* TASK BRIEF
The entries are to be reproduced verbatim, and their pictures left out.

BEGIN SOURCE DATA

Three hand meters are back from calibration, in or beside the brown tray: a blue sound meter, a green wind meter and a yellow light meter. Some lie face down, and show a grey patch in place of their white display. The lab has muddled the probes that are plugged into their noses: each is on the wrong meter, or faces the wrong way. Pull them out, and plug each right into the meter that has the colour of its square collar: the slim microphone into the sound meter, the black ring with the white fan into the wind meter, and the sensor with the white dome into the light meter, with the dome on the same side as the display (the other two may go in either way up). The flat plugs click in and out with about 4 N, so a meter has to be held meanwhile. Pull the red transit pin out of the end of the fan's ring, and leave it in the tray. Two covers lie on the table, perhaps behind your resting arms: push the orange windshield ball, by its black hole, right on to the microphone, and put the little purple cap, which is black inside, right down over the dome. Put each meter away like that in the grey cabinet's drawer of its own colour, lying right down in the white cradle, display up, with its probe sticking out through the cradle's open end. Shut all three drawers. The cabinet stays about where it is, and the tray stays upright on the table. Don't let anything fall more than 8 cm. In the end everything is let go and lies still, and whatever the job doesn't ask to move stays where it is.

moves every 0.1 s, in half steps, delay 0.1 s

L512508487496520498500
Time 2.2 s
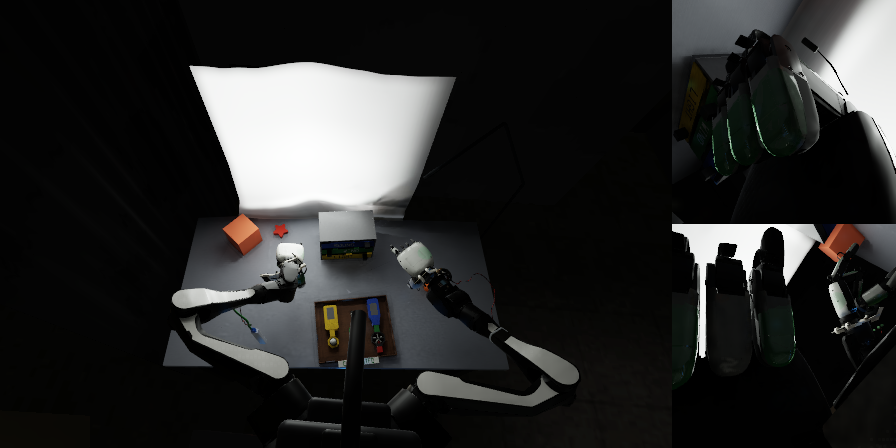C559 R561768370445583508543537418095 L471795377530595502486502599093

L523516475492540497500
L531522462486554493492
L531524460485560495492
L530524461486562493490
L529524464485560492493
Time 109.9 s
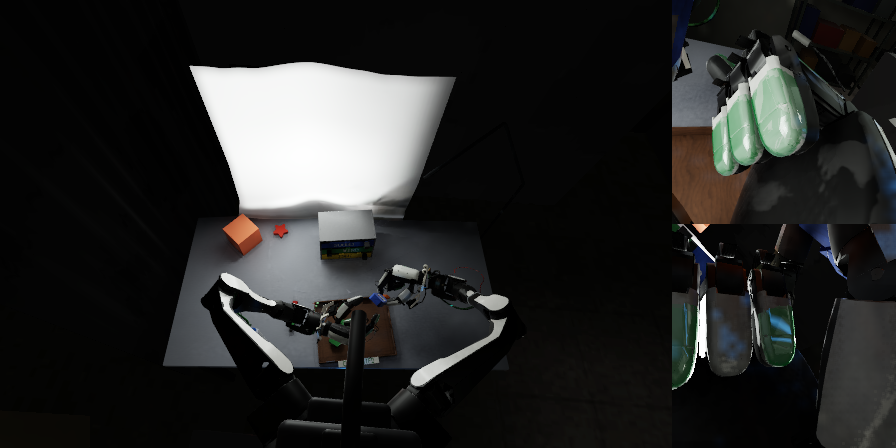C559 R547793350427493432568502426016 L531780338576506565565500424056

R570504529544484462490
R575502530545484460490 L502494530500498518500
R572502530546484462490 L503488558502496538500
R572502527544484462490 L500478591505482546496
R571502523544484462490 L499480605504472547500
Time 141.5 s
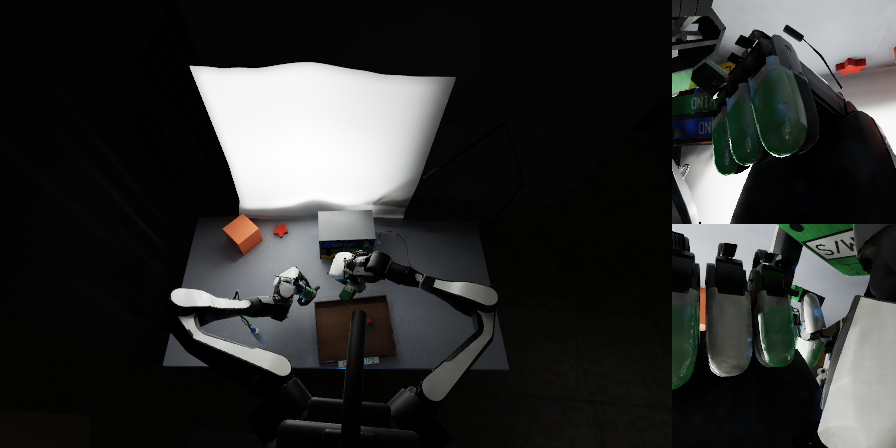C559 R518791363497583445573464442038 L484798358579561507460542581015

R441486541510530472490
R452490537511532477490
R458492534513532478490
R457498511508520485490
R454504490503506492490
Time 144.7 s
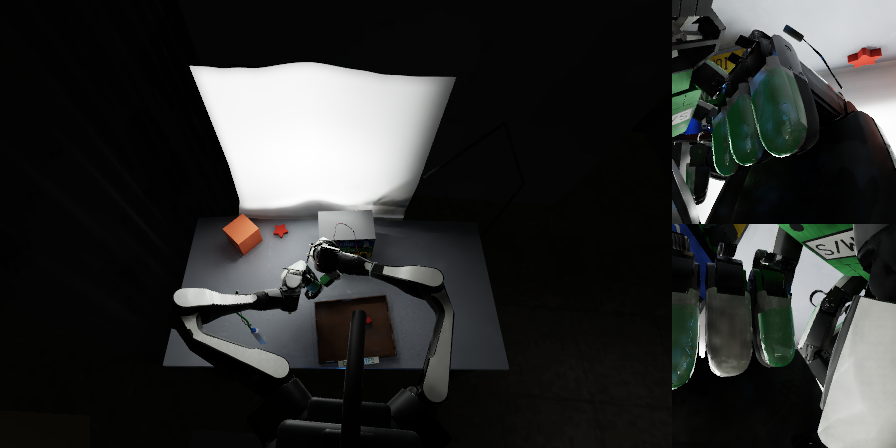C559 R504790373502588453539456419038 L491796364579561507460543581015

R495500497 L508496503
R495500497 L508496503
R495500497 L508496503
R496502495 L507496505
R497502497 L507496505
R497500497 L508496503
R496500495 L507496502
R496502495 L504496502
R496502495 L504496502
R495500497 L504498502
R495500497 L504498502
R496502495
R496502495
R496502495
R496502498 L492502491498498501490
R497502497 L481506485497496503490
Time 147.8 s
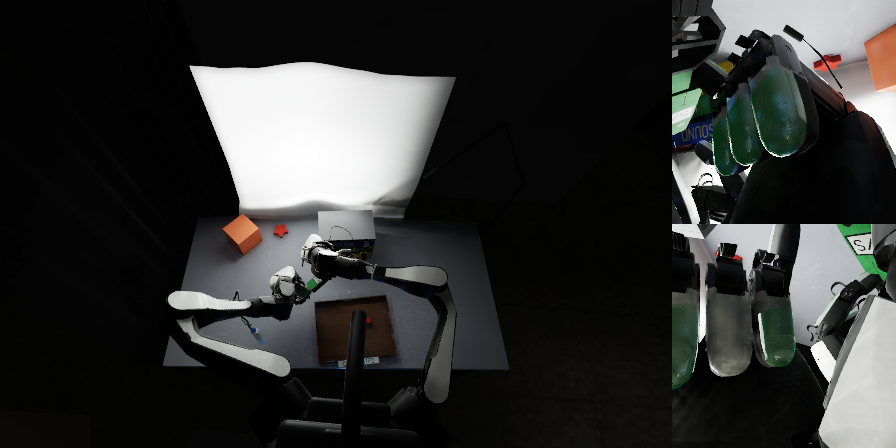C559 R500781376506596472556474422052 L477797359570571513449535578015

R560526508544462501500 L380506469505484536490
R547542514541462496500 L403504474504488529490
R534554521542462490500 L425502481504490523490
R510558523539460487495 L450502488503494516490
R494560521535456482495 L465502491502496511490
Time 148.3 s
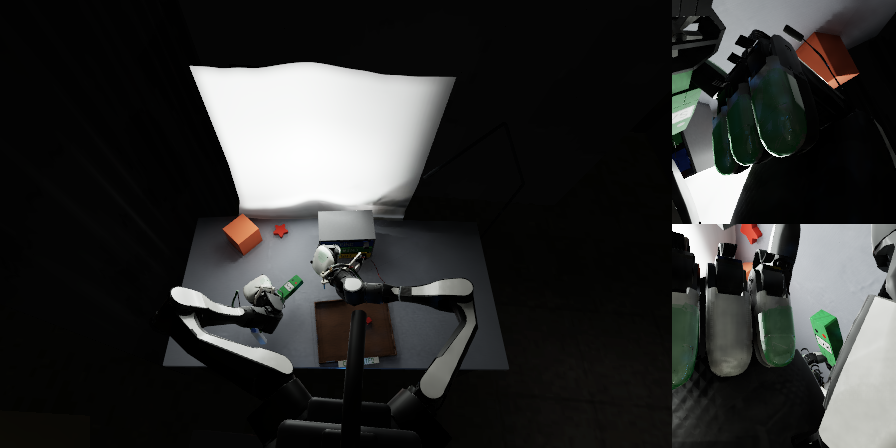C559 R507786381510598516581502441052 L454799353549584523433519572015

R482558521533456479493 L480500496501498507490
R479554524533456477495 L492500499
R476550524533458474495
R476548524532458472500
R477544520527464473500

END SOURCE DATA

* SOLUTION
Three hand meters are back from calibration, in or beside the brown tray: a blue sound meter, a green wind meter and a yellow light meter. Some lie face down, and show a grey patch in place of their white display. The lab has muddled the probes that are plugged into their noses: each is on the wrong meter, or faces the wrong way. Pull them out, and plug each right into the meter that has the colour of its square collar: the slim microphone into the sound meter, the black ring with the white fan into the wind meter, and the sensor with the white dome into the light meter, with the dome on the same side as the display (the other two may go in either way up). The flat plugs click in and out with about 4 N, so a meter has to be held meanwhile. Pull the red transit pin out of the end of the fan's ring, and leave it in the tray. Two covers lie on the table, perhaps behind your resting arms: push the orange windshield ball, by its black hole, right on to the microphone, and put the little purple cap, which is black inside, right down over the dome. Put each meter away like that in the grey cabinet's drawer of its own colour, lying right down in the white cradle, display up, with its probe sticking out through the cradle's open end. Shut all three drawers. The cabinet stays about where it is, and the tray stays upright on the table. Don't let anything fall more than 8 cm. In the end everything is let go and lies still, and whatever the job doesn't ask to move stays where it is.

moves every 0.1 s, in half steps, delay 0.1 s

L512508487496520498500
Time 2.2 s
C559 R561768370445583508543537418095 L471795377530595502486502599093

L523516475492540497500
L531522462486554493492
L531524460485560495492
L530524461486562493490
L529524464485560492493
Time 109.9 s
C559 R547793350427493432568502426016 L531780338576506565565500424056

R570504529544484462490
R575502530545484460490 L502494530500498518500
R572502530546484462490 L503488558502496538500
R572502527544484462490 L500478591505482546496
R571502523544484462490 L499480605504472547500
Time 141.5 s
C559 R518791363497583445573464442038 L484798358579561507460542581015

R441486541510530472490
R452490537511532477490
R458492534513532478490
R457498511508520485490
R454504490503506492490
Time 144.7 s
C559 R504790373502588453539456419038 L491796364579561507460543581015

R495500497 L508496503
R495500497 L508496503
R495500497 L508496503
R496502495 L507496505
R497502497 L507496505
R497500497 L508496503
R496500495 L507496502
R496502495 L504496502
R496502495 L504496502
R495500497 L504498502
R495500497 L504498502
R496502495
R496502495
R496502495
R496502498 L492502491498498501490
R497502497 L481506485497496503490
Time 147.8 s
C559 R500781376506596472556474422052 L477797359570571513449535578015

R560526508544462501500 L380506469505484536490
R547542514541462496500 L403504474504488529490
R534554521542462490500 L425502481504490523490
R510558523539460487495 L450502488503494516490
R494560521535456482495 L465502491502496511490
Time 148.3 s
C559 R507786381510598516581502441052 L454799353549584523433519572015

R482558521533456479493 L480500496501498507490
R479554524533456477495 L492500499
R476550524533458474495
R476548524532458472500
R477544520527464473500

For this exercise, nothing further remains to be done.